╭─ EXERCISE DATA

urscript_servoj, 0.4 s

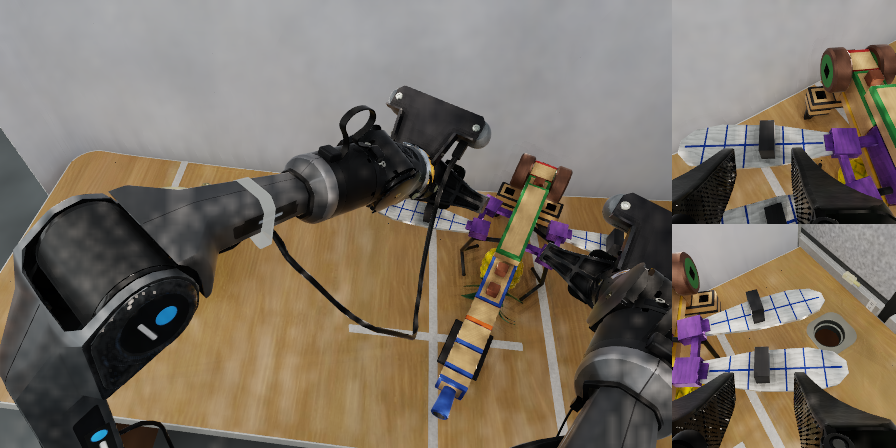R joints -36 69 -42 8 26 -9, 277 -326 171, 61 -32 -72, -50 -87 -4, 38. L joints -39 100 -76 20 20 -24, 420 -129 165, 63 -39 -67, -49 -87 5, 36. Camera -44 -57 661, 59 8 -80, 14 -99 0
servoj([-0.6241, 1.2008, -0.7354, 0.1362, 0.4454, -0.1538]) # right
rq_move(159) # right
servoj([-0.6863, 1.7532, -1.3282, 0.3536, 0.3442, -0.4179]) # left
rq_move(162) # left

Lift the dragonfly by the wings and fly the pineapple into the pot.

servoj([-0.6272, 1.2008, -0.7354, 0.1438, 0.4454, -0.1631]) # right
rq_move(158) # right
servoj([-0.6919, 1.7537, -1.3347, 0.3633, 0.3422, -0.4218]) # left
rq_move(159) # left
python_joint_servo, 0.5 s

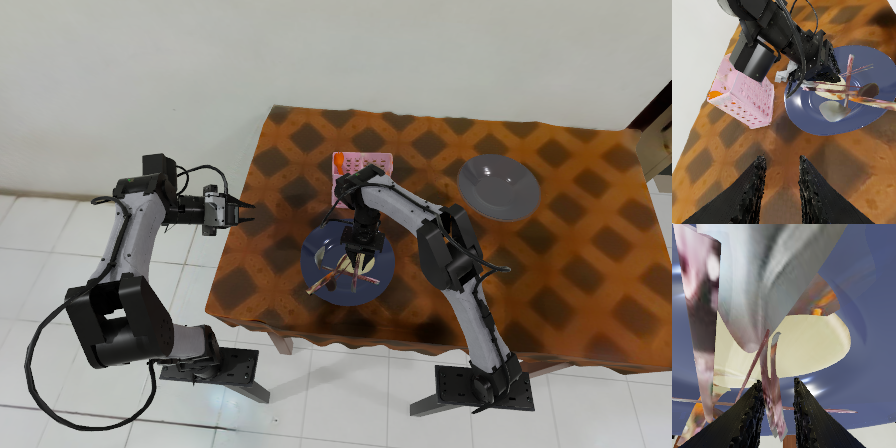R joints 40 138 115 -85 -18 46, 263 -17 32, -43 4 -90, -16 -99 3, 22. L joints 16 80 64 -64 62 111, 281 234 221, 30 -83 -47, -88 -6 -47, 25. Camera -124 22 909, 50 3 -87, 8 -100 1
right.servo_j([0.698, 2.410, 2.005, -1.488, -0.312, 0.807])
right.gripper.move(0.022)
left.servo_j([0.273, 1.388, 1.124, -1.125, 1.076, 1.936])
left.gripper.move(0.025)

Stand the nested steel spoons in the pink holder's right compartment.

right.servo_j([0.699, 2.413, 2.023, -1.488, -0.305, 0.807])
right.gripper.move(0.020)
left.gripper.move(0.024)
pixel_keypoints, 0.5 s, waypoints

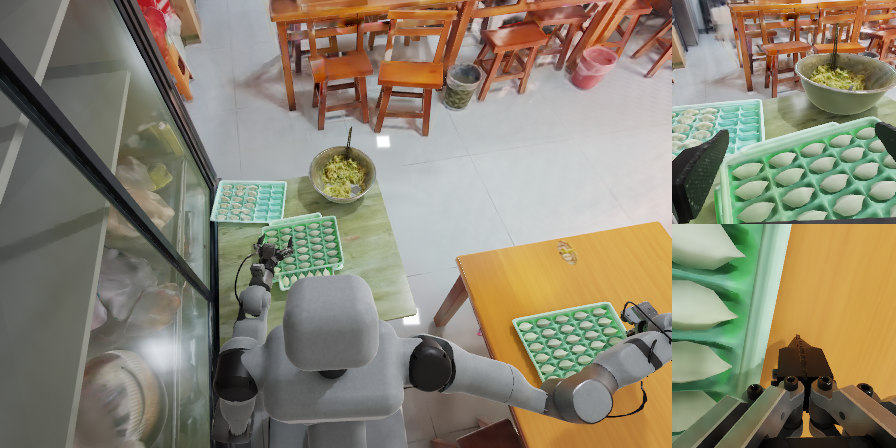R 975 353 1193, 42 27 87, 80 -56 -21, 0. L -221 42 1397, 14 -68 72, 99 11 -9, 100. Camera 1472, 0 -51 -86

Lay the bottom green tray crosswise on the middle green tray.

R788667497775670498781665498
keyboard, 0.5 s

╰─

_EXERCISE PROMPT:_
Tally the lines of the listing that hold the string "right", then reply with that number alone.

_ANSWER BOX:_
9